Costa Rica’s colon has gained 1 percent this year, the most among 17 Latin American and Caribbean currencies tracked by Bloomberg, compared with a 2 percent drop for Guatemala’s quetzal, the hemisphere’s top performer in 2014. The colon was unchanged on Thursday at 534.3 per dollar.

A drop in oil prices that started in June last year has cut the state-owned oil refinery’s demand for dollars by $900 million annually, according to Jose Luis Arce, program director at Consejeros Economicos y Financieros SA in San Jose.

“Lower oil prices in the international market will reduce the oil bill between 30 to 40 percent,” Arce said via e-mail. “This is the main source of demand for foreign currency in the local exchange market.”

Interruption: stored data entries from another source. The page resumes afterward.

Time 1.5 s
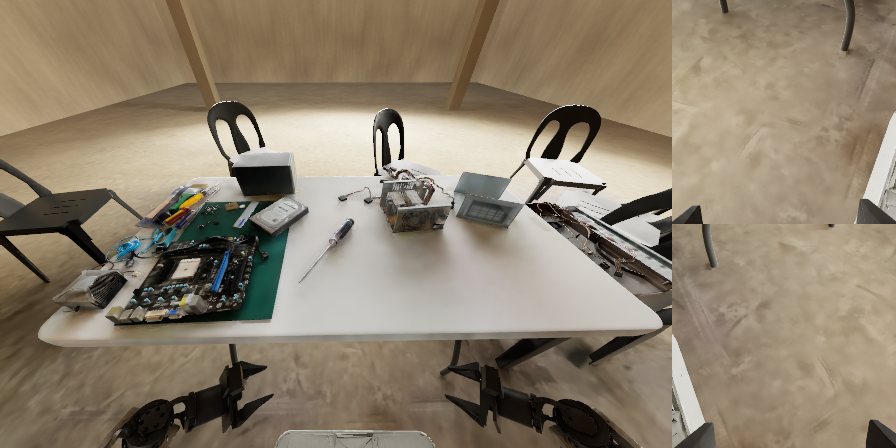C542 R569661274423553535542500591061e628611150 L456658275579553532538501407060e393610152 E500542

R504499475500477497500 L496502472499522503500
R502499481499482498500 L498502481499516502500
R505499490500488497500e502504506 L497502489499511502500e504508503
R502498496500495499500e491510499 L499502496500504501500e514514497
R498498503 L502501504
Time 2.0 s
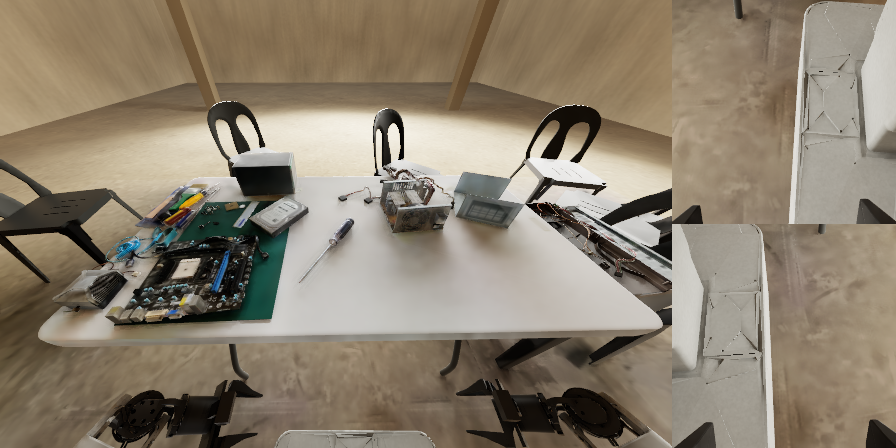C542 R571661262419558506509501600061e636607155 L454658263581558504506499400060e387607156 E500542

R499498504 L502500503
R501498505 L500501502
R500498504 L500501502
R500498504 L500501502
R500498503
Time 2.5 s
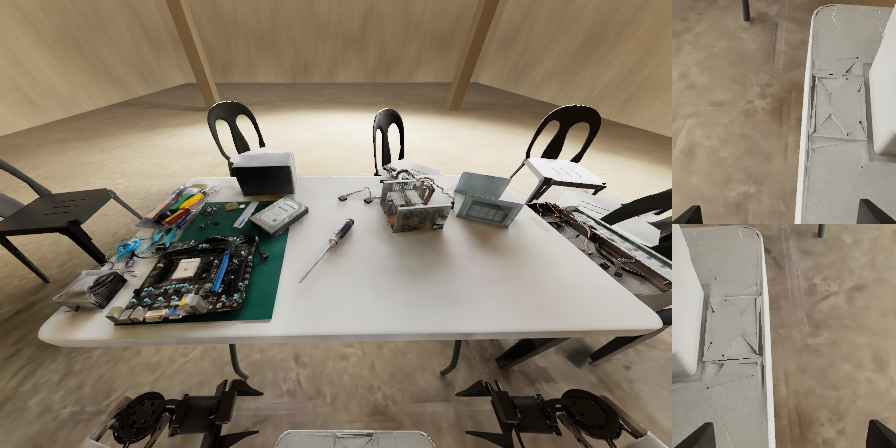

The currency gains cost Costa Rica’s private banks, which hold most of their capital in dollars, 6 billion colons in the first quarter, local trading firm Aldesa said in a statement.

Costa Rica’s central bank announced in January it would allow the currency to float against the dollar after decades of gradually reduced brakes on its volatility. It also announced a program to buy as much as $800 million through 2016.

In a statement last week, the central bank said “the colon continues to strengthen” as financiers repatriate money held overseas, contributing to an influx of dollars in the $50 billion economy.

Costa Rica sold $1 billion in 30-year global bonds in March, a move which will contribute to further gains, according to Hernan Varela, chief strategist at Aldesa.

“Our expectation is that during this year the colon presents strong pressures toward appreciation due to the lower demand for dollars,” Varela said.